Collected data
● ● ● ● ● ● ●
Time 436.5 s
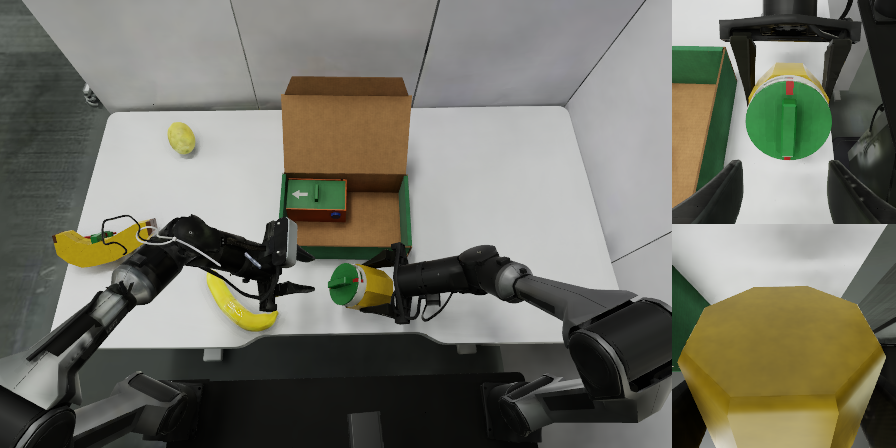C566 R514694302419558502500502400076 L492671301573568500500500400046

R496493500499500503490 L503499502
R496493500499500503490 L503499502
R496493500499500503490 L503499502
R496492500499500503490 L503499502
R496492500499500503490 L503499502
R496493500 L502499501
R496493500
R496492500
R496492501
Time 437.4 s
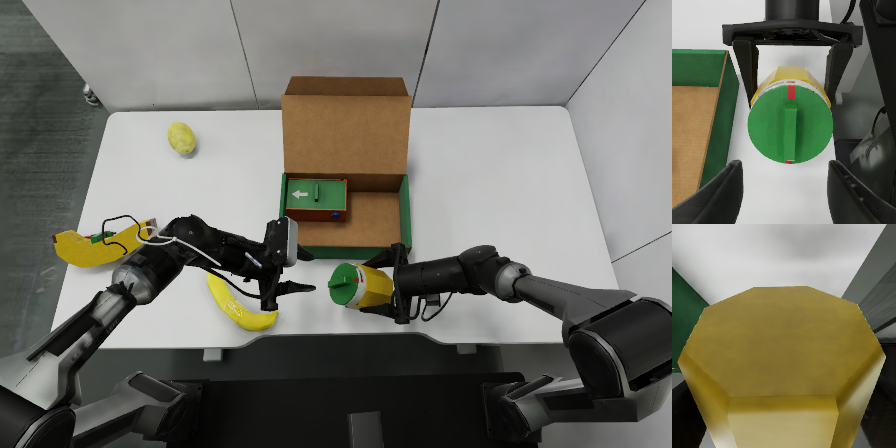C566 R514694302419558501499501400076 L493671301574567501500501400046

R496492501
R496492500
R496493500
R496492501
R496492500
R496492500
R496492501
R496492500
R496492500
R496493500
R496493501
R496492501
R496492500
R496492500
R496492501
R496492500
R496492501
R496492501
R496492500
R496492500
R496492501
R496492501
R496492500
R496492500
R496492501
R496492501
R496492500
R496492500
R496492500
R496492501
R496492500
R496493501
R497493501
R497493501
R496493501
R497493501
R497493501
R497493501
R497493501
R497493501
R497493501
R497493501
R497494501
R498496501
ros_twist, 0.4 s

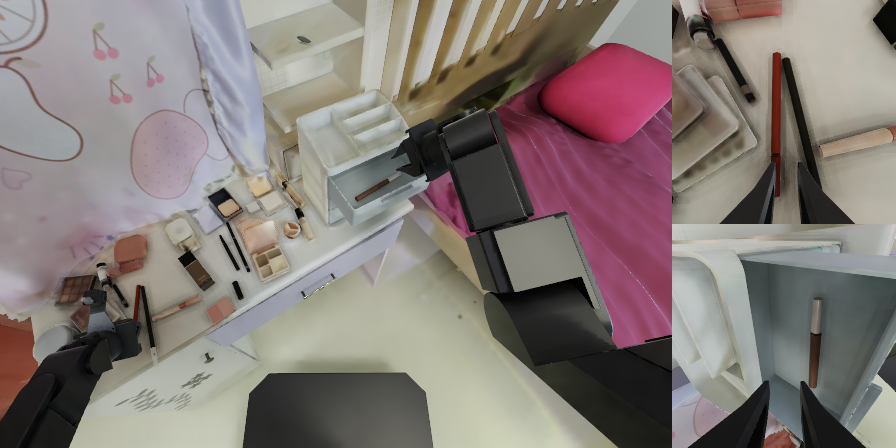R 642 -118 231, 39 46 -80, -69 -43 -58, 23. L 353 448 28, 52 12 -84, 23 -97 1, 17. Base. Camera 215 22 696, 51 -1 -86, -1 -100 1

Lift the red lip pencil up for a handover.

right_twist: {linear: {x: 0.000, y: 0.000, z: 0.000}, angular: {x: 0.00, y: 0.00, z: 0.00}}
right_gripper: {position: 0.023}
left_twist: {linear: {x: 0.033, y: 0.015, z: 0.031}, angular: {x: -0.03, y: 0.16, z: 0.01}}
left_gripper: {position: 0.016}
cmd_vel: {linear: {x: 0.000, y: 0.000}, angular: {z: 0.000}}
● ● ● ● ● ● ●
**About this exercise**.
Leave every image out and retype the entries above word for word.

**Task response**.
Time 436.5 s
C566 R514694302419558502500502400076 L492671301573568500500500400046

R496493500499500503490 L503499502
R496493500499500503490 L503499502
R496493500499500503490 L503499502
R496492500499500503490 L503499502
R496492500499500503490 L503499502
R496493500 L502499501
R496493500
R496492500
R496492501
Time 437.4 s
C566 R514694302419558501499501400076 L493671301574567501500501400046

R496492501
R496492500
R496493500
R496492501
R496492500
R496492500
R496492501
R496492500
R496492500
R496493500
R496493501
R496492501
R496492500
R496492500
R496492501
R496492500
R496492501
R496492501
R496492500
R496492500
R496492501
R496492501
R496492500
R496492500
R496492501
R496492501
R496492500
R496492500
R496492500
R496492501
R496492500
R496493501
R497493501
R497493501
R496493501
R497493501
R497493501
R497493501
R497493501
R497493501
R497493501
R497493501
R497494501
R498496501
ros_twist, 0.4 s

R 642 -118 231, 39 46 -80, -69 -43 -58, 23. L 353 448 28, 52 12 -84, 23 -97 1, 17. Base. Camera 215 22 696, 51 -1 -86, -1 -100 1

Lift the red lip pencil up for a handover.

right_twist: {linear: {x: 0.000, y: 0.000, z: 0.000}, angular: {x: 0.00, y: 0.00, z: 0.00}}
right_gripper: {position: 0.023}
left_twist: {linear: {x: 0.033, y: 0.015, z: 0.031}, angular: {x: -0.03, y: 0.16, z: 0.01}}
left_gripper: {position: 0.016}
cmd_vel: {linear: {x: 0.000, y: 0.000}, angular: {z: 0.000}}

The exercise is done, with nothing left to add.